On Tuesday, he wanted to focus on coming together to mourn.
“And just knowing that the healing process of that isn’t going to happen right away,” Strauss said. “It’s going to be very much a process.”
Feeling the need to be on campus
Judy and Tim Goth-Owens said they needed to be on campus by Tuesday morning.
“We’ve taken classes there all our lives,” said Judy Goth-Owens. “We are both MSU graduates and live on the same street. Just being here, near this building, felt important. It felt important to just get out and see the campus, kind of feel reassured that everything is still here and it’s another day.”
They said the shooting made them sad, especially for the students and their parents.
“I’ve taught at MSU for many years and I keep thinking these are somebody’s kids,” said Tim Goth-Owens. “You send them off to college, full of promise and hope and a bright future. Relying on that is a reasonably safe thing for people to do. It just leaves me devastated.”
quiet in the streets
Aaron Ituralde, a veteran, said he was driving home to the Flint area when he heard from friends that there was a shooting.

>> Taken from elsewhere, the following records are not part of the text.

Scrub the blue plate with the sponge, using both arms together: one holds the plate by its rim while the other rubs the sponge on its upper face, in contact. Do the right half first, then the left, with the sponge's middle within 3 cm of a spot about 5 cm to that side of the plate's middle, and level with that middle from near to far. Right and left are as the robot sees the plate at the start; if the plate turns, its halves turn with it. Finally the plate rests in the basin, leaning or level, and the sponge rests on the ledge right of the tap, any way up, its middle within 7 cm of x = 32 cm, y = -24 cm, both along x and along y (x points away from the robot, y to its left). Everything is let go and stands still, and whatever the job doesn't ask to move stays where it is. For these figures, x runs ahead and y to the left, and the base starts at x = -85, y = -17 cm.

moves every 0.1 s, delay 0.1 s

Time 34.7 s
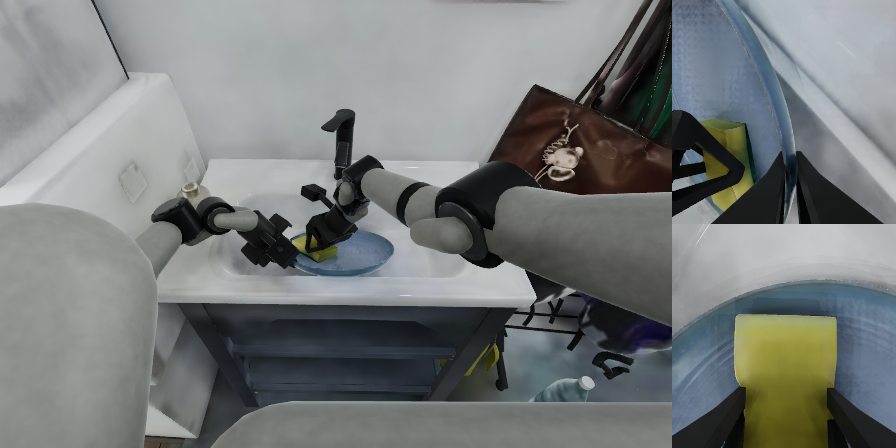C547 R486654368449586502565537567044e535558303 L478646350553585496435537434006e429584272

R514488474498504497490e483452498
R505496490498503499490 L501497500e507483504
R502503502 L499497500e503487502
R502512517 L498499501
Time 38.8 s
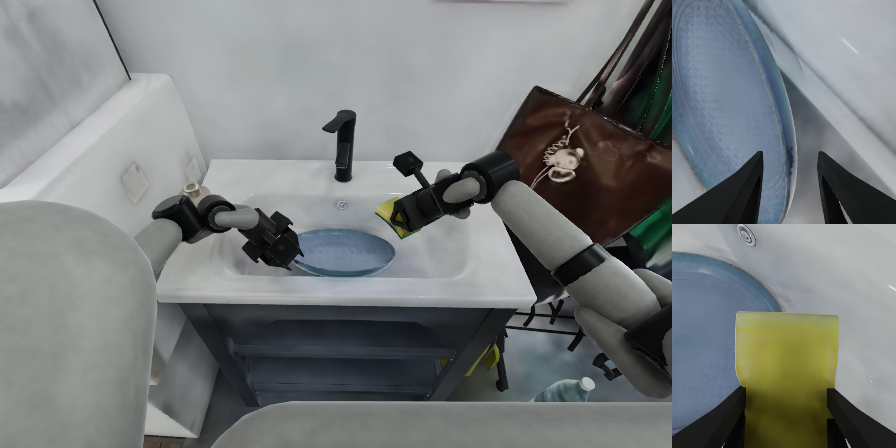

“I’m watching this from an hour away and I felt kind of helpless not being able to be there with my community right now,” he said. “But I understood that the safest place I was was away from the area.”
“I returned to East Lansing this morning to be able to be with our community and get back to campus, the moment I turned to Hagadorn it was a rush of emotion knowing that this is my community, this is my home, this is where I made memories. and fun times and good laughs – and now it’s just a dark feeling right now. It’s quiet on the streets,” said Ituralde.